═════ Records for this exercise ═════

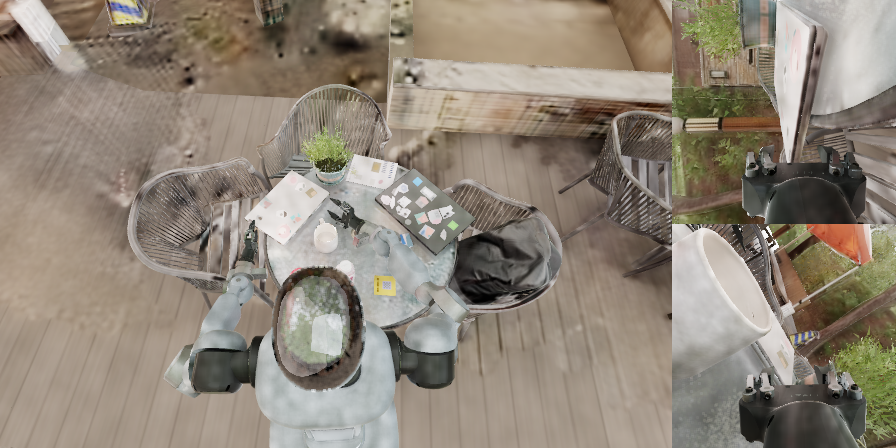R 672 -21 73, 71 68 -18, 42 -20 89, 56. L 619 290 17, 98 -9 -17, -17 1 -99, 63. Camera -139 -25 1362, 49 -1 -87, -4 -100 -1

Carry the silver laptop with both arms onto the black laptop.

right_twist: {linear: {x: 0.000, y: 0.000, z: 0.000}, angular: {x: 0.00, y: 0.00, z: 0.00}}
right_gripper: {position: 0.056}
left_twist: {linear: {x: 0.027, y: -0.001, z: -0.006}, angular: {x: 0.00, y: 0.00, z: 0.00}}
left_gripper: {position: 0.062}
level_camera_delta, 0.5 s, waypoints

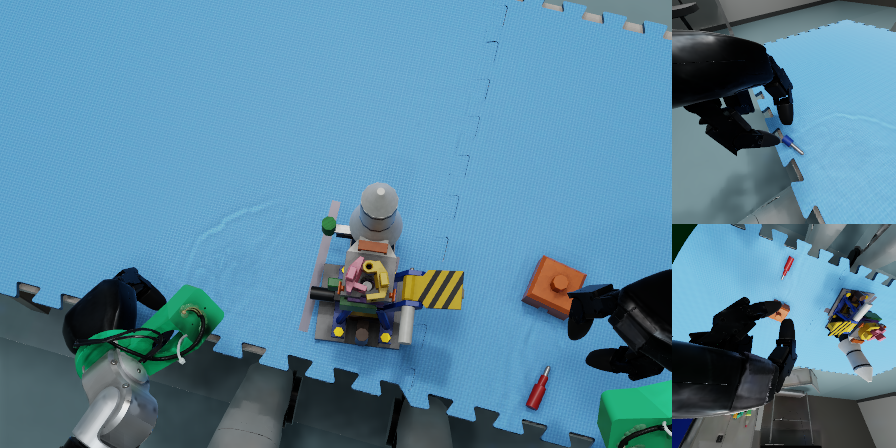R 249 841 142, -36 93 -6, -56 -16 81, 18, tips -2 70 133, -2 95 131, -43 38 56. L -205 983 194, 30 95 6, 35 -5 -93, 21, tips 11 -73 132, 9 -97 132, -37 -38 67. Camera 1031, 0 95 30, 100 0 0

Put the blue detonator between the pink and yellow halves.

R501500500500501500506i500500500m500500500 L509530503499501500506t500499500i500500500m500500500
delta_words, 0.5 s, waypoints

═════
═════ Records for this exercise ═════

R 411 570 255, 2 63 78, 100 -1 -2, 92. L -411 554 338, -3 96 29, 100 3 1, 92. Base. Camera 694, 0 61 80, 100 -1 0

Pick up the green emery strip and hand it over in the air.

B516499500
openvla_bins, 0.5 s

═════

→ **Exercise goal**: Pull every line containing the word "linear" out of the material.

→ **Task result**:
right_twist: {linear: {x: 0.000, y: 0.000, z: 0.000}, angular: {x: 0.00, y: 0.00, z: 0.00}}
left_twist: {linear: {x: 0.027, y: -0.001, z: -0.006}, angular: {x: 0.00, y: 0.00, z: 0.00}}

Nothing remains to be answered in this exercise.